Fair Trade Commission Announces Legislative Notice for 'Franchise Business Act Amendment'
Introduction of Franchisee Business Association Reporting System
Mandatory Operation of Directly Managed Stores by Franchise Headquarters
[Sejong=Asia Economy Reporter Joo Sang-don] The government is promoting the introduction of a prior consent system for advertising and promotional activities as a measure to enhance the bargaining power of franchisees who have a lower transactional status. This means that the franchise headquarters must obtain the consent of franchisees before conducting advertising or promotional events.
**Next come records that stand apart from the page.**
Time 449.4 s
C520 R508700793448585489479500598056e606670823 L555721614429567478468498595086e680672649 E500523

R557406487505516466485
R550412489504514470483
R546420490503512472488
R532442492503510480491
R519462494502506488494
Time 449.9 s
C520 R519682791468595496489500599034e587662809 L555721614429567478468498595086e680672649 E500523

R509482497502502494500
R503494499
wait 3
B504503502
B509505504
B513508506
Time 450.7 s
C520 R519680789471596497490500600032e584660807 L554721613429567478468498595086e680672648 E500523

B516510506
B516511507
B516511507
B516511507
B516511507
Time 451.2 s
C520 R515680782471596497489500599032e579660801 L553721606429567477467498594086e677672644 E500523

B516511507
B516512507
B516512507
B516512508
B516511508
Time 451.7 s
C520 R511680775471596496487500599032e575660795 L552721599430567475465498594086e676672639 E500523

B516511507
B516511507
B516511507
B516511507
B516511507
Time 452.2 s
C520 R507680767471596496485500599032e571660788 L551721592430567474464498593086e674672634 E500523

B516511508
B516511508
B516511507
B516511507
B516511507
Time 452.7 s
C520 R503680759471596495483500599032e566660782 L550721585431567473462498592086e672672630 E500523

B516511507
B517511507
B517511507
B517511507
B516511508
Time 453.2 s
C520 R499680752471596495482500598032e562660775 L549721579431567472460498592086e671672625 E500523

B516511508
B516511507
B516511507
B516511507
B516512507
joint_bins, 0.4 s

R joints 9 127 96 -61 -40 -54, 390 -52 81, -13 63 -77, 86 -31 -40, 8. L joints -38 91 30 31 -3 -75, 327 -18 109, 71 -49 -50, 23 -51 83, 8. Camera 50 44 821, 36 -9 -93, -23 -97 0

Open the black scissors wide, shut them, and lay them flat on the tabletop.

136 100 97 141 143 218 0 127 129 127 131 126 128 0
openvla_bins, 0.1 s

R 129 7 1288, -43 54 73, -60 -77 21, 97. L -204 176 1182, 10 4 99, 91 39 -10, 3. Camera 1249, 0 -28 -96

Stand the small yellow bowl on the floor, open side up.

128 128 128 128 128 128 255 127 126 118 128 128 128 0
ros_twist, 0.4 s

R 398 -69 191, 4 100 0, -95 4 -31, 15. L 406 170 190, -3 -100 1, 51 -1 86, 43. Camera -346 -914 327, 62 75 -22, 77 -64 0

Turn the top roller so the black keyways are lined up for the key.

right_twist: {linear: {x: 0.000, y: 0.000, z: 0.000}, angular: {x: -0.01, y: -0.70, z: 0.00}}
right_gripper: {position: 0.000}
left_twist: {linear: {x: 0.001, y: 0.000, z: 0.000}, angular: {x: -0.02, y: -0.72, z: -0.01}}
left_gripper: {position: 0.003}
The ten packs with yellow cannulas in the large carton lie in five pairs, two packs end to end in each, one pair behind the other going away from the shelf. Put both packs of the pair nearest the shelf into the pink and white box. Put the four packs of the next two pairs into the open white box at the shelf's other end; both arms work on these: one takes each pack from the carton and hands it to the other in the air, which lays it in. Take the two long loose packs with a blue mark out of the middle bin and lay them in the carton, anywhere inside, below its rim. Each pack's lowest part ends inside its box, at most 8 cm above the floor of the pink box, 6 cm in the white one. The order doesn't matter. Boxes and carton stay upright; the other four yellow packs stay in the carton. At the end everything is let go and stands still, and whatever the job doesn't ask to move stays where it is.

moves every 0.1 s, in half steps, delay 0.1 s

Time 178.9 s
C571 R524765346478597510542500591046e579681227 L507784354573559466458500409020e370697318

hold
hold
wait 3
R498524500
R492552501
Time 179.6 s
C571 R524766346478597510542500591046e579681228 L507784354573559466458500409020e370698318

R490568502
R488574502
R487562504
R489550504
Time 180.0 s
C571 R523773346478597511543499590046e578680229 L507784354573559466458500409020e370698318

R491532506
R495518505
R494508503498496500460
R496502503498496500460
The Fair Trade Commission (FTC) announced on the 23rd that it has prepared a revision bill to the "Act on the Fair Transactions in Franchise Business" containing these provisions and will open it for legislative notice from the 28th until November 9.
According to the FTC's 2019 written survey of franchisees, 37.2% of franchise owners responded that "the franchise headquarters unilaterally notify advertising and promotional events without prior consent from the franchisees."
Accordingly, the FTC decided to mandate that franchise headquarters must obtain consent from a certain percentage or more of franchisees in advance if they intend to conduct advertising or promotional events at the expense of franchisees. The specific percentage will be finalized when the enforcement decree is enacted, considering market realities and industry opinions.
However, to prevent promotional events from being canceled due to the objections of a minority, separate promotional events involving only franchisees who agree to the event will be allowed. Additionally, in cases where advertising or promotional events are funded in advance through a fund and conducted using that resource, the prior consent system will be exempted, considering that the cost burden level has already been determined through a bilateral written contract.
A "Franchisee Business Association Reporting System" will also be introduced so that franchisee business associations can verify their representativeness through an official reporting procedure. The current law allows franchisee business associations to request negotiations on transaction conditions with the franchise headquarters, but there is no procedure to verify the qualifications of such associations, leading to cases where franchise headquarters refuse to negotiate by questioning the association's representativeness. The FTC expects that allowing franchisee business associations to confirm through a reporting procedure that a certain percentage or more of franchisees have joined will greatly facilitate smooth negotiations with the franchise headquarters.
At the same time, mandatory operation standards for directly managed stores by franchise headquarters will be established. If the franchise headquarters have no experience operating directly managed stores for more than one year, registration of the disclosure document can be refused, and experience in operating directly managed stores (operation period, sales, etc.) will be added to the disclosure document items. This means that franchise headquarters can recruit franchisees only after first operating directly managed stores and acquiring know-how. In this case, stores operated by executives of the franchise headquarters will also be recognized as directly managed stores, and exceptions to the law will be allowed in cases where direct management is unnecessary, such as franchising businesses with separate licenses.
The revision bill also imposes the obligation to register disclosure documents and deposit franchise fees on small-scale franchise headquarters with total franchise fees under 1 million KRW over six months and annual headquarters sales under 50 million KRW. In such cases, prospective franchisees dealing with small-scale franchise headquarters can also receive disclosure documents, and by depositing franchise fees in financial institutions, safety measures to guarantee franchise fees can be established.
Furthermore, for six types of violations where illegality can be judged solely by verifying simple factual matters, such as the obligation to provide written estimated sales and the obligation to keep franchise contracts, local governments will be empowered to impose fines.
An FTC official said, "If this revision bill passes, it will strengthen the bargaining power of franchisees who are in a disadvantaged position in transactions and enhance the soundness of franchise headquarters, thereby reinforcing a fair trading foundation in the franchise sector. We plan to actively collect stakeholders' opinions and prepare reasonable revision bills in the future."